In current report, higher haplotype variation and lower levels of nucleotide differences were detected for the mt-CO1 gene (Table 3). Population buildup and/or refinement of selection was indicated by Tajima’s D value. Uncommon haplotypes from recent population expansion or hitchhiking were expected because of the significant negative Fu’s Fs value. Hence, the fact that 81.8% (27/33) of the haplotype groups were single haplotypes supported these results.

3. Discussion

Cystic echinococcosis, an endemic zoonotic disease acquired by cestode parasite of E. granulosus s.l. It is a neglected tropical disease according to the World Health Organization (WHO), causing serious medical and economic losses every year [17]. PCR- based methods are frequently used to identify and genotype species/strains within the E. granulosus s.l. complex.
Determining the prevalent strains in an endemic region such as Turkey is highly significant for investigating its pathogenicity, pattern of transmission, parasite life cycle, CE diagnosis and treatment methods, possible eradication, vaccine and drug studies, and parasite control. For the genotypic and molecular identification of E. granulosus s.l. nuclear and mitochondrial genes have been utilized. Phylogenetic analysis of closely related species, mitochondrial genes are preferred over nuclear genes because of their haploid properties, rapid sequence evolution, and large datasets [18].
E. granulosus s.l. comprises different genotypes and is further divided into E. granulosus s.s., E. ortleppi, E. equinus, E. canadensis (G6/G7, G8 and G10), and E. felidis [5]. E. granulosus s.s. is the most eminent species in Turkey [19]. E. granulosus s.s. generally has an extensive distribution in China [20], some parts of Europe [21,22,23], South America [24,25], and Africa [26] among all intermediate hosts and humans.

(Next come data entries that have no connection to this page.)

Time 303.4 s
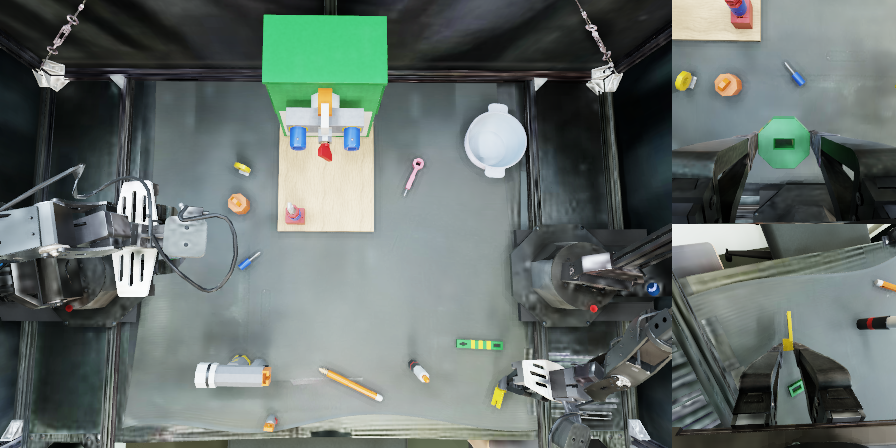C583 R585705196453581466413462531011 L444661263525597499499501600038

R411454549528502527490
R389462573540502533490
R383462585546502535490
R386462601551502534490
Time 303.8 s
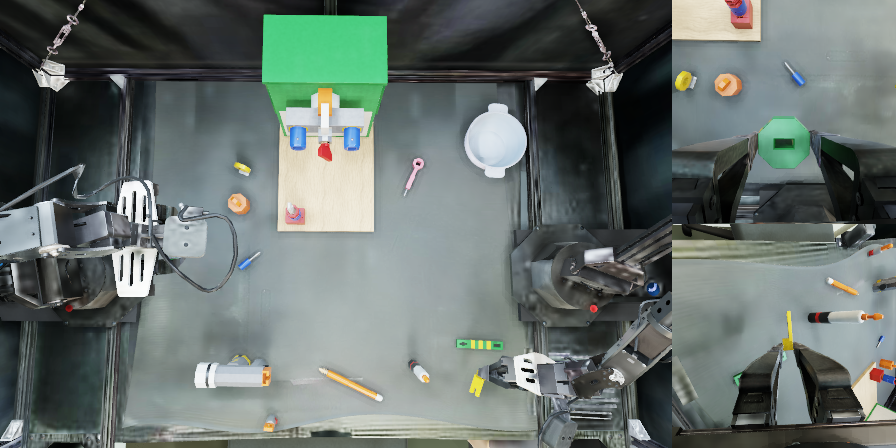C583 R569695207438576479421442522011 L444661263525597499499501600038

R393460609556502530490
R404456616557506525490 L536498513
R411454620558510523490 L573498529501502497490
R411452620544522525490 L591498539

Therefore, it is not alarming that in Turkey E. granulosus s.s. is a common species. Pigs and camels, the intermediate hosts of E. canadensis (G6/G7), are at a minimum level in Turkey. The main source of income in Turkey is the breeding of cattle and sheep, which have a high prevalence of E. granulosus s.s. One of the main aims of the present study was to investigate the possible presence of E. ortleppi in CE-infected cattle lungs, because E. ortleppi in stray dogs was reported recently in Turkey [27]. However, in this study, in all 60 samples, only E. granulosus s.s. was identified among cattle lungs infected with hydatid cysts.
A recent study from Turkey reported that 39 out of the 40 cattle hydatid cyst isolates were detected as E. granulosus s.s. However, one cattle isolate matched with E. canadensis (G6/G7) according to the mt-CO1 gene sequences (758 bp) [28]. Another study was performed on 120 isolates, 114 of which showed CE infection by E. granulosus s.s. using 12S rRNA PCR, while the remaining 6 isolates showed E. granulosus s.s. infection after mt-CO1 gene analysis [16]. According to previous reports performed on cattle isolates (n = 57), E. granulosus s.s. was determined after PCR and sequence analysis in Konya province of Turkey [29]. In addition, among 85 sheep and cattle isolates from Turkey (Elazig province), 84 hydatid cyst was characterized as E. granulosus s.s. as a result of sequence analysis [30]. All these conducted investigations reported that E. granulosus s.s. was the eminent species reported in cyst samples from different areas of Turkey. In the present study, 60 cattle isolates were confirmed as E. granulosus s.s. in three provinces of Turkey using mt-CO1 gene sequencing and the sequences showed similarity with reference sequences of E. granulosus s.s.
We determined 33 E. granulosus s.s. haplotypes among the 60 cattle isolates and also observed multiple nucleotide mutation positions (49 point mutations) within these 33 haplotypes. The identification of 33 haplotypes in 60 cattle isolates proved the significant genetic variability of E. granulosus s.s. A recent study indicated relatively high G1 strain haplotype diversity, because 171 haplotypes in 212 samples were determined in different regions of the world [19]. According to the haplotype analysis for the mt-CO1 gene, high haplotype diversity and low nucleotide variation were noted. Tajima’s D value indicated expansion of the population and the influence of purifying selection. The negative value of Fu’s Fs indicated the presence of rare haplotypes occurred because of hitchhiking or recent population enlargement. Hence, it was not surprising that there were 33 haplotypes out of 60 sequences. Indeed, 81.8% of the haplotype comprised a single sequence.

4. Material and Methods

4.1. Study Area and Sample Collection

A total of sixty (n = 60) cattle hydatid cysts were gathered from slaughterhouses in Bingol, Elazig, and Erzincan provinces of eastern Turkey from October 2019 to February 2020 (Figure 2). Following slaughter, the internal organs of each animal, especially the lungs, were examined by both inspection and palpation for the presence of hydatid cysts. Only one hydatid cyst sample was taken from each cattle. Germinal membranes were separated from the detected hydatid cysts using scissors, placed into 70% ethanol, and delivered to the laboratory on ice. Each collected cyst was stored at −20 °C in 70% ethanol in separate Eppendorf tubes for subsequent experiments.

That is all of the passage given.